Au Parlement par exemple, épicentre du pouvoir législatif, aucun ressortissant de la zone anglophone n’occupe un poste de responsabilité de premier plan dans les deux Chambres. Le président de la Chambre basse, Cavaye Yeguie Djibril, est francophone, tout comme son premier vice-président, Hilarion Etong. Pis, le secrétaire général de ladite chambre est également francophone et se nomme Victor Yene Ossomba. Situation similaire à la Chambre haute où son président, Marcel Niat Njifenji, son premier vice-président Aboubakary Abdoulaye, son secrétaire général Michel Meva’a M’Eboutou, sont tous francophones. A cela, il faut ajouter le fait que le vice-Premier Ministre, Ministre délégué à la Présidence en charge des Relations avec le Parlement, Amadou Ali, est également francophone, il y a donc toutes les raisons pour les anglophones de dire que la coupe est pleine.
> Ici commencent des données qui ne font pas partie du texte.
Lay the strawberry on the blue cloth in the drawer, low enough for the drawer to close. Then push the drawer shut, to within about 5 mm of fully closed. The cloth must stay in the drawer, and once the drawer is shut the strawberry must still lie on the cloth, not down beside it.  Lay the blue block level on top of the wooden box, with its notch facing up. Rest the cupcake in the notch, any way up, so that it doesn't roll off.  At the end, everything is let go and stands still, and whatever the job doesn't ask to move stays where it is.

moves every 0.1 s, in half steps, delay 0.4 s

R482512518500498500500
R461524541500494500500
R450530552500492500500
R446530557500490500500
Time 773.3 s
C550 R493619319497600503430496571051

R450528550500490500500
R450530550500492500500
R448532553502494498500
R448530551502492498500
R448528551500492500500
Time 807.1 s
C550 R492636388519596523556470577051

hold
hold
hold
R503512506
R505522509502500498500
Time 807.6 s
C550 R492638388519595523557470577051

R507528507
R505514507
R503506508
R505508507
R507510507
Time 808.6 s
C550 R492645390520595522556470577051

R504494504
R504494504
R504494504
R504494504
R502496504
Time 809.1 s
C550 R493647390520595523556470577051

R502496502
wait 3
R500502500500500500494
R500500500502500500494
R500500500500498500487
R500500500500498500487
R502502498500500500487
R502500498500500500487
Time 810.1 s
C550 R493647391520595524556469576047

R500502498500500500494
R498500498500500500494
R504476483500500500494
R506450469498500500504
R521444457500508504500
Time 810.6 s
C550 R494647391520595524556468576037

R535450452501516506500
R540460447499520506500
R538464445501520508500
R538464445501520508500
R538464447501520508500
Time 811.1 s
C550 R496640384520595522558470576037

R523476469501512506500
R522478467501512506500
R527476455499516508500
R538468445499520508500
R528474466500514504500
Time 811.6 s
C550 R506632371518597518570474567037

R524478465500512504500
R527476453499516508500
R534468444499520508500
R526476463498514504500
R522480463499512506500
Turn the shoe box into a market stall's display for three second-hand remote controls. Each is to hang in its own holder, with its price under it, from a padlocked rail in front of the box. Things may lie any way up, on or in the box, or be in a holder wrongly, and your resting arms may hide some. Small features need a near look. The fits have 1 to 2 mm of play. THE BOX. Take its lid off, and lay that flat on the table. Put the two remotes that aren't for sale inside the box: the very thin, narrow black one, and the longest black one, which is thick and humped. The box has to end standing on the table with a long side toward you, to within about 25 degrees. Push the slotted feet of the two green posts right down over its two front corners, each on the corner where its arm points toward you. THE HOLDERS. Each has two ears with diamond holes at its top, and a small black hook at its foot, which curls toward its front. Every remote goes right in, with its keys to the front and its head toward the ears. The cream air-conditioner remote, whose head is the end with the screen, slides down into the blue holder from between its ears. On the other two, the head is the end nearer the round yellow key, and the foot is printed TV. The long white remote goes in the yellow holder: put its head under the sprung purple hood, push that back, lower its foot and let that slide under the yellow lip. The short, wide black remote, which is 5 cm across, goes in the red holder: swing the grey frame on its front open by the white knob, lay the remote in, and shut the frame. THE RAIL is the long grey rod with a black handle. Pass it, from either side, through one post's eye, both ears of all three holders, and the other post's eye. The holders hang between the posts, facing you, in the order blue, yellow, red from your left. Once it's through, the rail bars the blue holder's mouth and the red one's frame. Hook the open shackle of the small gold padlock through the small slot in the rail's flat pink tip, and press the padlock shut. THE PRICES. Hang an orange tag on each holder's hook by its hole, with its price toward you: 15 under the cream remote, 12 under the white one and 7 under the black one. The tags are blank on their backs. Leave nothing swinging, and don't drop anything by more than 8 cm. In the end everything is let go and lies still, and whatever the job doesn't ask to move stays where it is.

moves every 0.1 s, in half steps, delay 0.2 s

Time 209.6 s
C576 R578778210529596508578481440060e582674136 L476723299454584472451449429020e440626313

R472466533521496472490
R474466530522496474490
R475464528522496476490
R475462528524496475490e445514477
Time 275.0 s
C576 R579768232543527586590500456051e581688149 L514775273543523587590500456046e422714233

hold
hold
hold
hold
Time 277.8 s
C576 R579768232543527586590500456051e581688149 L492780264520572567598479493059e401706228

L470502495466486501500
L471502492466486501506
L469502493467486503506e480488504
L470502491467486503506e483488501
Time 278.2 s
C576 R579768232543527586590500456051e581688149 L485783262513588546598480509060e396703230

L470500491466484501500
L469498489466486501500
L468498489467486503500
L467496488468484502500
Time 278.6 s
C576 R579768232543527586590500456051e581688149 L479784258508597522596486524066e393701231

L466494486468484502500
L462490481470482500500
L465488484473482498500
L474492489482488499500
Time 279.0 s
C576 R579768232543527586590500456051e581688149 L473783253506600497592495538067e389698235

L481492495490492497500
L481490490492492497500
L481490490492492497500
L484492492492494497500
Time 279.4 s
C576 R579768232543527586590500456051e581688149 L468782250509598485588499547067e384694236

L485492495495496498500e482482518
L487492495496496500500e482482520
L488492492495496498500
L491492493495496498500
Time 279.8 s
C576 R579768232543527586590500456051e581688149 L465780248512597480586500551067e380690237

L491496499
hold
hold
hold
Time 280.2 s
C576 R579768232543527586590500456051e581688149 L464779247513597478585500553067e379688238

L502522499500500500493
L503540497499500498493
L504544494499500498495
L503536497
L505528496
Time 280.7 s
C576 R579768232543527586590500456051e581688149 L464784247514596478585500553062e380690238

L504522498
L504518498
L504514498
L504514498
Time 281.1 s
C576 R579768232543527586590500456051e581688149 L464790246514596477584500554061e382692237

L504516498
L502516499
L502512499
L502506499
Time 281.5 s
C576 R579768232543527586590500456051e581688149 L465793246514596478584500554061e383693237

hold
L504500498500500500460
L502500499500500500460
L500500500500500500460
Certains francophones, adeptes de l’humour, relèvent toutefois que le sénateur Chief Victor Mukete, doyen d’âge de la Chambre haute, préside chaque année, pendant quelques jours, ladite chambre. Idem pour le député Enow Tanjong à la Chambre basse.

Ce malaise chez les anglophones ne se limite pas seulement à cette marginalisation au Parlement. Ils s’estiment, et ce n’est pas nouveau, être exclus des trois piliers du pouvoir. De fait, outre le pouvoir législatif où ils ne jouent qu’un rôle de figurant, et le pouvoir exécutif fermement tenu par le francophone Paul Biya ils sont totalement absents du pouvoir judiciaire. Alexis Dipanda Mouelle, Premier président de la Cour suprême qui fait aussi office de Cour constitutionnelle, est francophone… Signe de ce monopole du pouvoir judiciaire: le poste ministériel de Garde des sceaux demeure depuis toujours la chasse gardée des francophones.

Avec les chamboulements institutionnels attendus, notamment la mise en place de la Cour constitutionnelle, les anglophones espèrent pouvoir retrouver une place et une influence dans un pays où le parfum de la célébration de la Réunification est encore dans l’air.